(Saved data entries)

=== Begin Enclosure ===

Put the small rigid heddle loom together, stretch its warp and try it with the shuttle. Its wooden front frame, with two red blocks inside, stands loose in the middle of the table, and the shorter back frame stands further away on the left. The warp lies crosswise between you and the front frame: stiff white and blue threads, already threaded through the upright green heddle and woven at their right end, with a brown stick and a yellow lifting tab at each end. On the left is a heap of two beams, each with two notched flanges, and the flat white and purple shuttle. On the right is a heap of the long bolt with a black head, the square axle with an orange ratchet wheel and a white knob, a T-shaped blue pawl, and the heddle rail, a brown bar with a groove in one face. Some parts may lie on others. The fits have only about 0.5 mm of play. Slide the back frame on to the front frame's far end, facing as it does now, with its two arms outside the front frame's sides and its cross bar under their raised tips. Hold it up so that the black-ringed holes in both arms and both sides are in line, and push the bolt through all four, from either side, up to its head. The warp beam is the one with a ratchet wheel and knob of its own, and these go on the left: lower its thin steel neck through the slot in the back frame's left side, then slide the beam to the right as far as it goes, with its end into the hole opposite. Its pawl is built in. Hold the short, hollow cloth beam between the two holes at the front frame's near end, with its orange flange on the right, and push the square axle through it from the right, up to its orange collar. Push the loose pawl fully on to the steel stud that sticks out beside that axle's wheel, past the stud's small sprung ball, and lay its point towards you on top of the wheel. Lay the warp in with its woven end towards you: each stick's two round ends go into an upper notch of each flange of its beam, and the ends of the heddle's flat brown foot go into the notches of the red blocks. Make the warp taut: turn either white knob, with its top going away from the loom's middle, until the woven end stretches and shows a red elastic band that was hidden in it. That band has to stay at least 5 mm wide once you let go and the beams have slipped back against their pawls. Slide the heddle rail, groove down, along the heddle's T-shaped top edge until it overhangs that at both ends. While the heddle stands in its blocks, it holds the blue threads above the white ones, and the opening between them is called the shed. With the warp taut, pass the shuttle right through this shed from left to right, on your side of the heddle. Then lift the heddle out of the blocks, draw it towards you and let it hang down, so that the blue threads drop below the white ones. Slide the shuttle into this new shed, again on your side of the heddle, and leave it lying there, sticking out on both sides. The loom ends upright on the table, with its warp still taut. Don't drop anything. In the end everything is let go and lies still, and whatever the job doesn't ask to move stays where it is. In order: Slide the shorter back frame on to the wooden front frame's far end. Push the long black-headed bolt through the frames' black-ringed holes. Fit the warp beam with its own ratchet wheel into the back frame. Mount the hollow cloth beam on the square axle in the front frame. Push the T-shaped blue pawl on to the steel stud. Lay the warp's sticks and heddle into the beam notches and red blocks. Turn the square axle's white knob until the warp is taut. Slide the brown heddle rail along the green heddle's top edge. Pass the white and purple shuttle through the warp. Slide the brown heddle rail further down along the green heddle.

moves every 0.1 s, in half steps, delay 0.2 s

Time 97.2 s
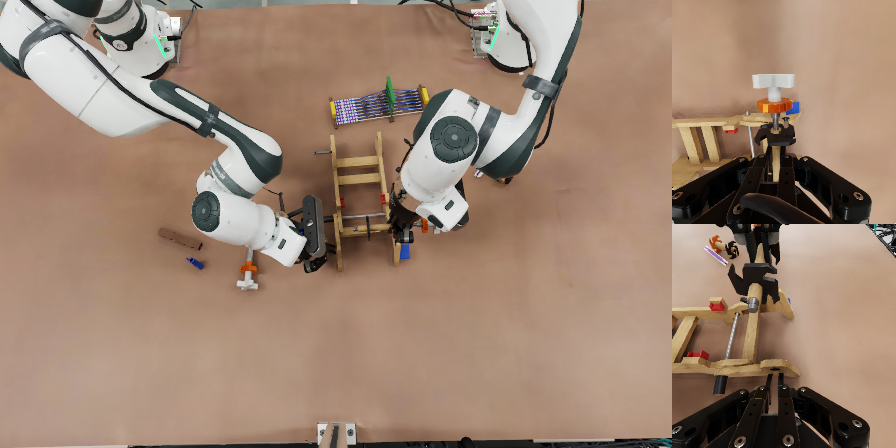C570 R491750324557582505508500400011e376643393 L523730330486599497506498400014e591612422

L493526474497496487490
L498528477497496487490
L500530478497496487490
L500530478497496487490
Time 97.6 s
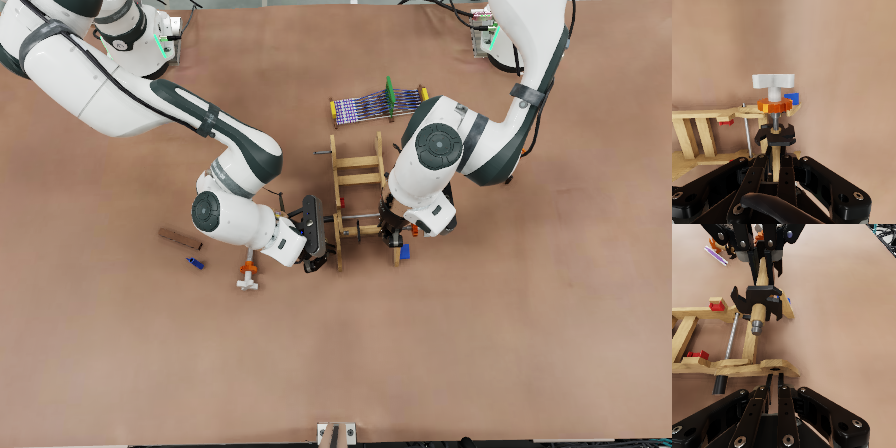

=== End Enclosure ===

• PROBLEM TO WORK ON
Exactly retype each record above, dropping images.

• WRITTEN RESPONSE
Put the small rigid heddle loom together, stretch its warp and try it with the shuttle. Its wooden front frame, with two red blocks inside, stands loose in the middle of the table, and the shorter back frame stands further away on the left. The warp lies crosswise between you and the front frame: stiff white and blue threads, already threaded through the upright green heddle and woven at their right end, with a brown stick and a yellow lifting tab at each end. On the left is a heap of two beams, each with two notched flanges, and the flat white and purple shuttle. On the right is a heap of the long bolt with a black head, the square axle with an orange ratchet wheel and a white knob, a T-shaped blue pawl, and the heddle rail, a brown bar with a groove in one face. Some parts may lie on others. The fits have only about 0.5 mm of play. Slide the back frame on to the front frame's far end, facing as it does now, with its two arms outside the front frame's sides and its cross bar under their raised tips. Hold it up so that the black-ringed holes in both arms and both sides are in line, and push the bolt through all four, from either side, up to its head. The warp beam is the one with a ratchet wheel and knob of its own, and these go on the left: lower its thin steel neck through the slot in the back frame's left side, then slide the beam to the right as far as it goes, with its end into the hole opposite. Its pawl is built in. Hold the short, hollow cloth beam between the two holes at the front frame's near end, with its orange flange on the right, and push the square axle through it from the right, up to its orange collar. Push the loose pawl fully on to the steel stud that sticks out beside that axle's wheel, past the stud's small sprung ball, and lay its point towards you on top of the wheel. Lay the warp in with its woven end towards you: each stick's two round ends go into an upper notch of each flange of its beam, and the ends of the heddle's flat brown foot go into the notches of the red blocks. Make the warp taut: turn either white knob, with its top going away from the loom's middle, until the woven end stretches and shows a red elastic band that was hidden in it. That band has to stay at least 5 mm wide once you let go and the beams have slipped back against their pawls. Slide the heddle rail, groove down, along the heddle's T-shaped top edge until it overhangs that at both ends. While the heddle stands in its blocks, it holds the blue threads above the white ones, and the opening between them is called the shed. With the warp taut, pass the shuttle right through this shed from left to right, on your side of the heddle. Then lift the heddle out of the blocks, draw it towards you and let it hang down, so that the blue threads drop below the white ones. Slide the shuttle into this new shed, again on your side of the heddle, and leave it lying there, sticking out on both sides. The loom ends upright on the table, with its warp still taut. Don't drop anything. In the end everything is let go and lies still, and whatever the job doesn't ask to move stays where it is. In order: Slide the shorter back frame on to the wooden front frame's far end. Push the long black-headed bolt through the frames' black-ringed holes. Fit the warp beam with its own ratchet wheel into the back frame. Mount the hollow cloth beam on the square axle in the front frame. Push the T-shaped blue pawl on to the steel stud. Lay the warp's sticks and heddle into the beam notches and red blocks. Turn the square axle's white knob until the warp is taut. Slide the brown heddle rail along the green heddle's top edge. Pass the white and purple shuttle through the warp. Slide the brown heddle rail further down along the green heddle.

moves every 0.1 s, in half steps, delay 0.2 s

Time 97.2 s
C570 R491750324557582505508500400011e376643393 L523730330486599497506498400014e591612422

L493526474497496487490
L498528477497496487490
L500530478497496487490
L500530478497496487490
Time 97.6 s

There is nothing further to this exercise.